Stephen Hawking was disabled by amyotrophic lateral sclerosis (ALS), a disease that progressively destroys the nerve cells controlling voluntary muscle movement. He was diagnosed at age 21, while studying at Cambridge in 1963, and doctors initially gave him roughly two years to live. He survived for 55 more years, dying in 2018 at age 76.
How ALS Affected His Body
ALS attacks two types of nerve cells: the upper motor neurons in the brain and the lower motor neurons in the spinal cord and brainstem. As these neurons die, scar tissue replaces them, and the muscles they once controlled weaken and shrink. The brain remains intact, meaning the person stays fully aware as their body gradually stops responding to commands. Hawking once described it as being trapped inside a body that was slowly shutting down while his mind worked as well as ever.
The disease typically starts with subtle clumsiness or weakness in a hand or foot, then spreads. In Hawking’s case, his doctors noted it was an atypical presentation. His ALS progressed far more slowly than expected and, by some accounts, eventually “burnt itself out,” stabilizing rather than continuing its usual relentless decline.
Why He Survived So Long
Most people with ALS die within two to five years of diagnosis, usually when the disease reaches the muscles that control breathing. Hawking’s survival for more than five decades puzzled neurologists. Two factors likely played a role.
First, his age at onset. ALS predominantly strikes people between 50 and 60. Only about 5% of patients develop symptoms before age 30, and the prognosis for younger patients is significantly better than for those diagnosed in middle age. Hawking was diagnosed at 21, placing him in the rarest and most favorable category.
Second, his disease followed an unusual trajectory. After an initial period of decline, the progression slowed dramatically. Doctors described his case as atypical from the beginning, and his relatively stable plateau over several decades remains one of the most extreme examples of slow-progressing ALS on record.
The Timeline of His Physical Decline
Hawking’s disability didn’t happen overnight. It unfolded over decades, each stage stripping away another layer of physical independence.
In the late 1960s, a few years after his diagnosis, his mobility deteriorated to the point where he needed crutches and could no longer stand to give lectures. By the end of that decade, he reluctantly agreed to use a wheelchair. He initially used standard motorized models and became known for driving them recklessly around Cambridge. By the early 1990s, he had lost enough hand function that he could no longer operate the chair’s controls himself.

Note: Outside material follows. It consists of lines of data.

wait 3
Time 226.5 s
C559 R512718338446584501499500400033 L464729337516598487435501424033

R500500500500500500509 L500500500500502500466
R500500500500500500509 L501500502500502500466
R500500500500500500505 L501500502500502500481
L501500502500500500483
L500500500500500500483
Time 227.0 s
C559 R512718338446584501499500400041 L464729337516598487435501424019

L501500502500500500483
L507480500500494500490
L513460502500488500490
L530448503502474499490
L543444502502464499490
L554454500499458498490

The most dramatic turning point came in 1985. While visiting the CERN research facility in Geneva, Hawking caught pneumonia. The infection was life-threatening, and doctors performed an emergency tracheostomy, cutting an opening in his throat to help him breathe. The procedure saved his life but destroyed his ability to speak. From that point on, he required round-the-clock nursing care, funded by grants from several foundations.

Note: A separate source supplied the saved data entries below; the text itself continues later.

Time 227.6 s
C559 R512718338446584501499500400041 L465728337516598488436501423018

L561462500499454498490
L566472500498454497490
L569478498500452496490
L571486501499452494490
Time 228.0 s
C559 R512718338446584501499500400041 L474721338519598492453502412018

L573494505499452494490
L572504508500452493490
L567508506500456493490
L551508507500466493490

How He Communicated After Losing Speech
After the tracheostomy, Hawking initially communicated by raising his eyebrows as a caregiver pointed to letters on a spelling card. This was painfully slow. He soon adopted a computer-based system that let him select words on a screen, which were then converted into his now-famous synthesized voice.

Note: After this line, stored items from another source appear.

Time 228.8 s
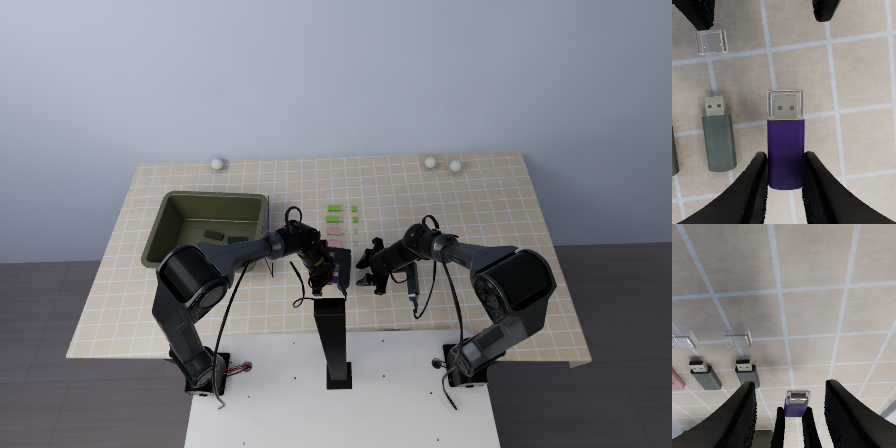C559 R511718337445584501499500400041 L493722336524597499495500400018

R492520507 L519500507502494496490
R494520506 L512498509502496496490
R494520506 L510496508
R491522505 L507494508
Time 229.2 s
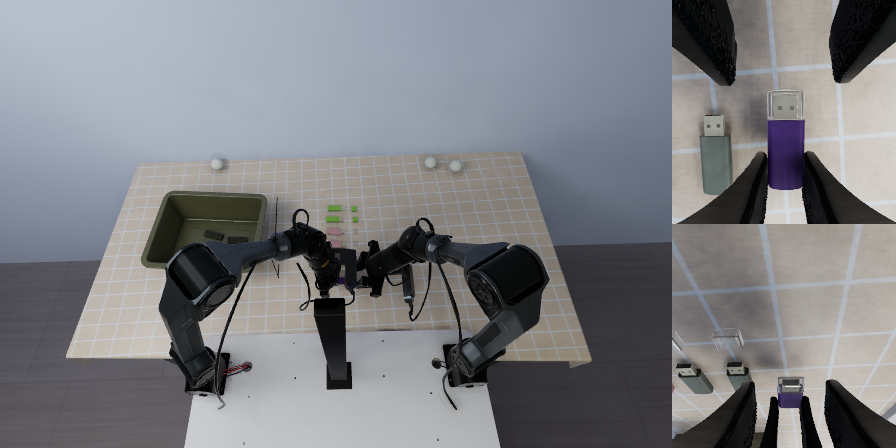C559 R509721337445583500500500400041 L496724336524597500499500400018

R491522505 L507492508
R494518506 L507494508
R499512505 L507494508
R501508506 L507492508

At first, he operated this system using a handheld clicker. As ALS continued to weaken his hands, he switched to a sensor mounted on his glasses that detected tiny movements in his right cheek muscle. An infrared beam measured changes in light caused by the cheek twitch, translating that single motion into text. Using this method, he could produce roughly one to two words per minute. It was extraordinarily slow, but it allowed him to write books, deliver lectures, and correspond with colleagues for more than three decades after losing his voice.
What Stayed Intact
ALS selectively destroys motor neurons. It does not damage the parts of the brain responsible for thinking, memory, or personality. Hawking’s intellect was completely unaffected. He published his bestselling book “A Brief History of Time” three years after the tracheostomy, produced groundbreaking theoretical work on black holes and cosmology well into his 70s, and maintained a sharp, famously dry sense of humor throughout his life. His career is one of the clearest demonstrations that ALS is a disease of the body, not the mind.